In Open Space meetings, events and organizations, participants create and manage their own agenda of parallel working sessions around a central theme of strategic importance, such as: What is the strategy, group, organization or community that all stakeholders can support and work together to create?

Open Space works best when the work to be done is complex, the people and ideas involved are diverse, the passion for resolution are high, and the time to get it done was yesterday. It's been called passion bounded by responsibility, the energy of a good coffee break, intentional self-organization, spirit at work, chaos and creativity, evolution in organization, and a simple, powerful way to get people and organizations moving - when and where it's needed most. The stories and work plans woven in Open Space are generally more complex, more robust, more durable - and can move a great deal faster than expert- or management-driven designs.

There are only two mechanisms for OPEN SPACE: the Agenda Board and the Village Market Place. Each participant is invited to identify any issue or opportunity around the theme that they are passionately interested. They give it a short title on an A3 size piece of paper, indicating time and place, and post it on the wall. After every person who wants to, has posted their interests, the Village Market Place opens. All participants are invited to come to the wall and sign up for only those sessions - self-managed work groups - that appeal to them. When conflict of space or schedule arises, the delegates negotiate solutions while the rest of the group goes about its business. And nobody is in charge. Everybody is.

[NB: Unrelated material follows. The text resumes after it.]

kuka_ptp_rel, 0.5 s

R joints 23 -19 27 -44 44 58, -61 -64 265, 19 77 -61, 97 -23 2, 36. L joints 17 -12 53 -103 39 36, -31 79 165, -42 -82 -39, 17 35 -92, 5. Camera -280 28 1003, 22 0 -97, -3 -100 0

Each person who has identified an issue or opportunity and placed it on the Agenda Board, has, in so doing, elected to be the 'convenor' of a self-managed work group. Not the leader, expert, facilitator or controller! Their only responsibilities are to be present at the place and time indicated, and to see that someone in the group takes down notes of any important points discussed and any resolutions or action plans that emerge.

Those notes are fed into computers at the end of each session and put up on a "newsroom wall" for all to see. A full report of all proceedings is compiled at the end of the event and handed out to each participant.

The South African facilitators, Renaissance Business Associates, have twelve years of experience with OST and have used the process with great success not only in some of the country’s leading companies, but also in a number of conferences, both here and in Australia.